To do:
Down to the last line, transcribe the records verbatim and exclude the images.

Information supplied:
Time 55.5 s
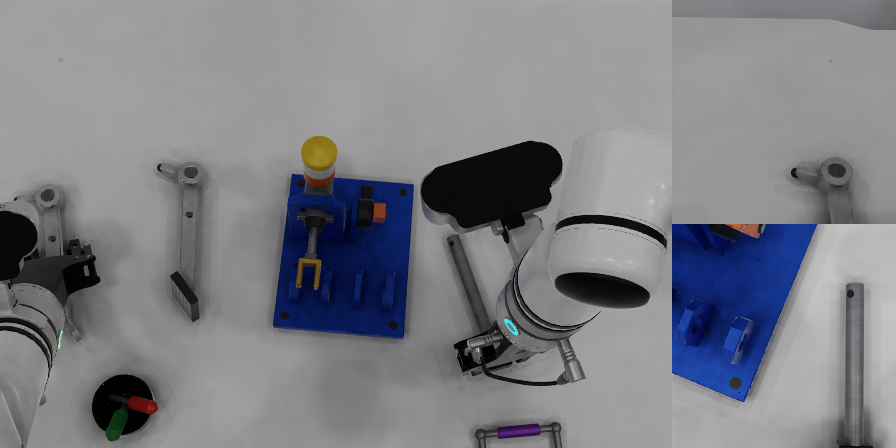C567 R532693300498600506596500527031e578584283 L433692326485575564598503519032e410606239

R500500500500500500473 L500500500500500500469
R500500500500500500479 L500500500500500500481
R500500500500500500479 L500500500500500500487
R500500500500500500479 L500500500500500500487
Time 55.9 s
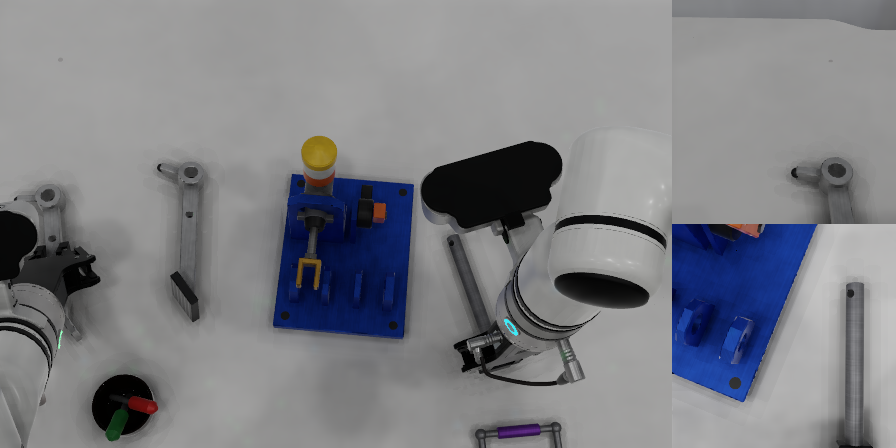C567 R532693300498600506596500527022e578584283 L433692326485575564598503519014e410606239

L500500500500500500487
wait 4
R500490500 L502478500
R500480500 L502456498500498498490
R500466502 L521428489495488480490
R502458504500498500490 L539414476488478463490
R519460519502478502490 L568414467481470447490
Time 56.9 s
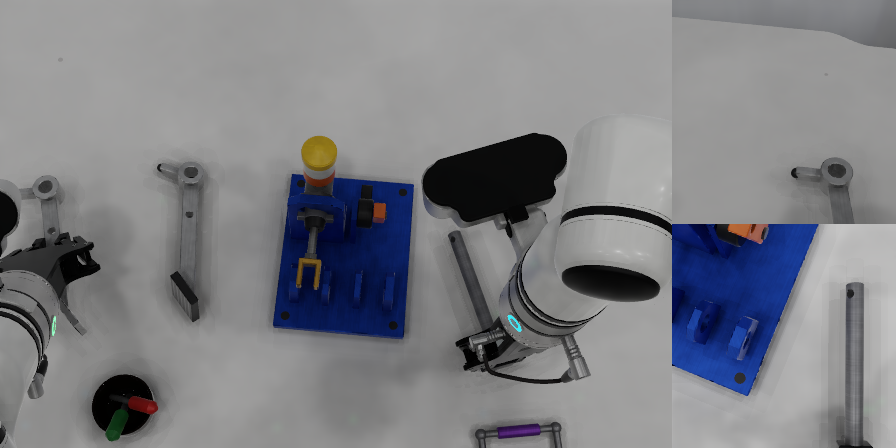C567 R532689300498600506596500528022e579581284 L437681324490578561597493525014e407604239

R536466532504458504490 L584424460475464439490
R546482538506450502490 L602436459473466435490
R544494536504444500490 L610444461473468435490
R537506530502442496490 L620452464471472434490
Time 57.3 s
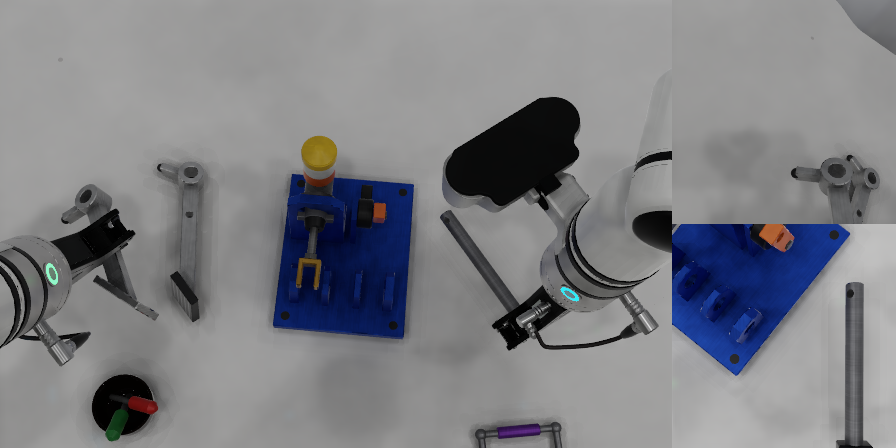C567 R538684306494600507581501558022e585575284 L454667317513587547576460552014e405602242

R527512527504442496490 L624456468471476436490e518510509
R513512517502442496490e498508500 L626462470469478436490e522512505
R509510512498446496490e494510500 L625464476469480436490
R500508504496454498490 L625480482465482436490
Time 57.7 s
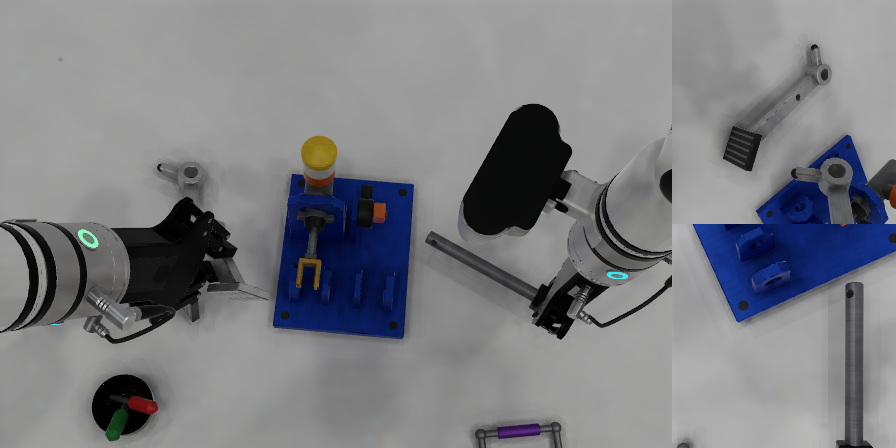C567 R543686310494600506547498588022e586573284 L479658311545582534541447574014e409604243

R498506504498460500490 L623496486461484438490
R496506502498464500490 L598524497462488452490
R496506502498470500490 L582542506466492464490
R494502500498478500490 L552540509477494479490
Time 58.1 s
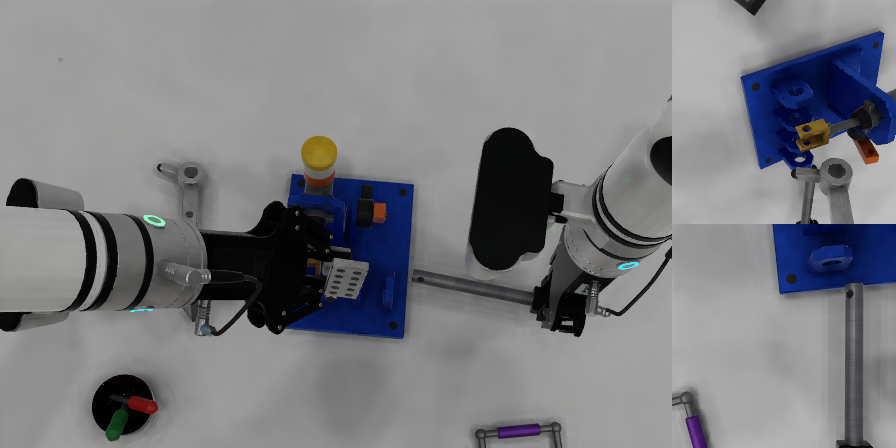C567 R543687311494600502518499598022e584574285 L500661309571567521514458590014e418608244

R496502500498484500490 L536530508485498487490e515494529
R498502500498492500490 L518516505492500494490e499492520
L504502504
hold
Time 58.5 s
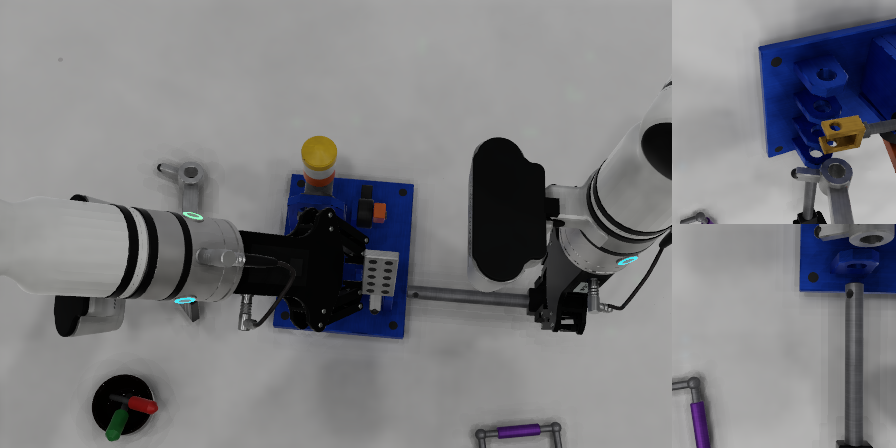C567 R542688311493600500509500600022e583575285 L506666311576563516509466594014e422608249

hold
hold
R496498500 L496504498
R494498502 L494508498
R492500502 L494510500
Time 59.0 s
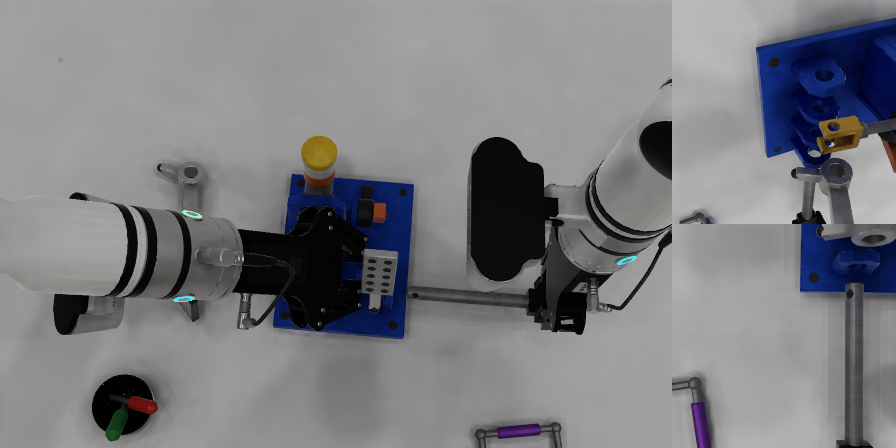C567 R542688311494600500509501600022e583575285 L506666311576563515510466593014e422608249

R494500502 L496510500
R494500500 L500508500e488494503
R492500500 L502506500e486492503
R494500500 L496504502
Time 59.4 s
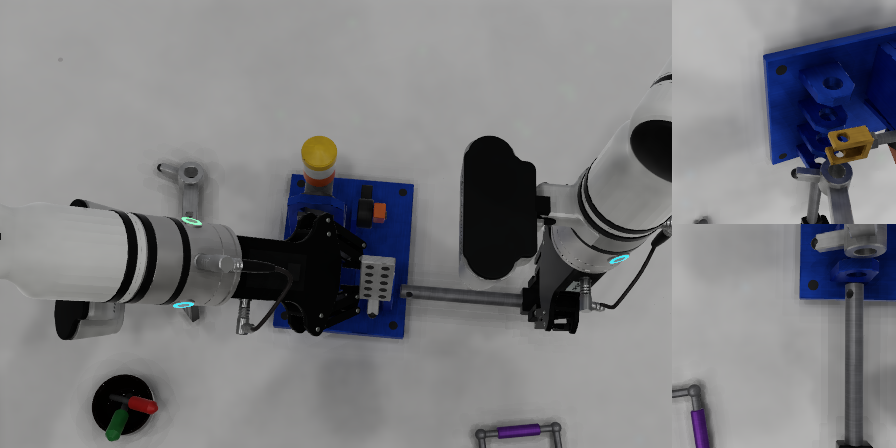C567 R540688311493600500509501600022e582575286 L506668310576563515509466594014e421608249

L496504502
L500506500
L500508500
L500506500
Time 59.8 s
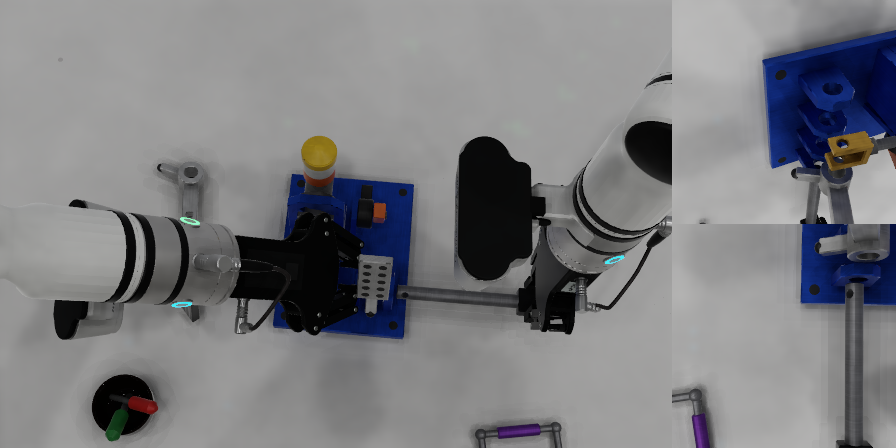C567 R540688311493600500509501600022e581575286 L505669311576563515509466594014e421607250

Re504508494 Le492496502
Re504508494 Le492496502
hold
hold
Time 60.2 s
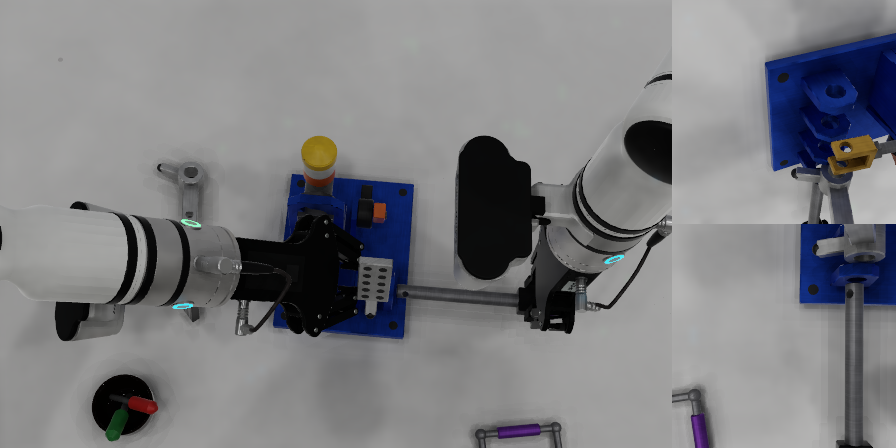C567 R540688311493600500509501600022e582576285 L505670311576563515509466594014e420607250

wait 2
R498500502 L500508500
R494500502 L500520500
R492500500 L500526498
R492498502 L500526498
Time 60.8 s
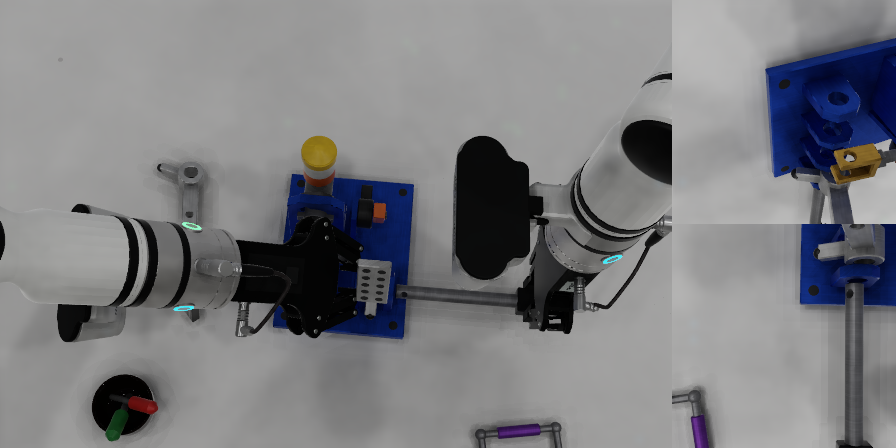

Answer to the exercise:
Time 55.5 s
C567 R532693300498600506596500527031e578584283 L433692326485575564598503519032e410606239

R500500500500500500473 L500500500500500500469
R500500500500500500479 L500500500500500500481
R500500500500500500479 L500500500500500500487
R500500500500500500479 L500500500500500500487
Time 55.9 s
C567 R532693300498600506596500527022e578584283 L433692326485575564598503519014e410606239

L500500500500500500487
wait 4
R500490500 L502478500
R500480500 L502456498500498498490
R500466502 L521428489495488480490
R502458504500498500490 L539414476488478463490
R519460519502478502490 L568414467481470447490
Time 56.9 s
C567 R532689300498600506596500528022e579581284 L437681324490578561597493525014e407604239

R536466532504458504490 L584424460475464439490
R546482538506450502490 L602436459473466435490
R544494536504444500490 L610444461473468435490
R537506530502442496490 L620452464471472434490
Time 57.3 s
C567 R538684306494600507581501558022e585575284 L454667317513587547576460552014e405602242

R527512527504442496490 L624456468471476436490e518510509
R513512517502442496490e498508500 L626462470469478436490e522512505
R509510512498446496490e494510500 L625464476469480436490
R500508504496454498490 L625480482465482436490
Time 57.7 s
C567 R543686310494600506547498588022e586573284 L479658311545582534541447574014e409604243

R498506504498460500490 L623496486461484438490
R496506502498464500490 L598524497462488452490
R496506502498470500490 L582542506466492464490
R494502500498478500490 L552540509477494479490
Time 58.1 s
C567 R543687311494600502518499598022e584574285 L500661309571567521514458590014e418608244

R496502500498484500490 L536530508485498487490e515494529
R498502500498492500490 L518516505492500494490e499492520
L504502504
hold
Time 58.5 s
C567 R542688311493600500509500600022e583575285 L506666311576563516509466594014e422608249

hold
hold
R496498500 L496504498
R494498502 L494508498
R492500502 L494510500
Time 59.0 s
C567 R542688311494600500509501600022e583575285 L506666311576563515510466593014e422608249

R494500502 L496510500
R494500500 L500508500e488494503
R492500500 L502506500e486492503
R494500500 L496504502
Time 59.4 s
C567 R540688311493600500509501600022e582575286 L506668310576563515509466594014e421608249

L496504502
L500506500
L500508500
L500506500
Time 59.8 s
C567 R540688311493600500509501600022e581575286 L505669311576563515509466594014e421607250

Re504508494 Le492496502
Re504508494 Le492496502
hold
hold
Time 60.2 s
C567 R540688311493600500509501600022e582576285 L505670311576563515509466594014e420607250

wait 2
R498500502 L500508500
R494500502 L500520500
R492500500 L500526498
R492498502 L500526498
Time 60.8 s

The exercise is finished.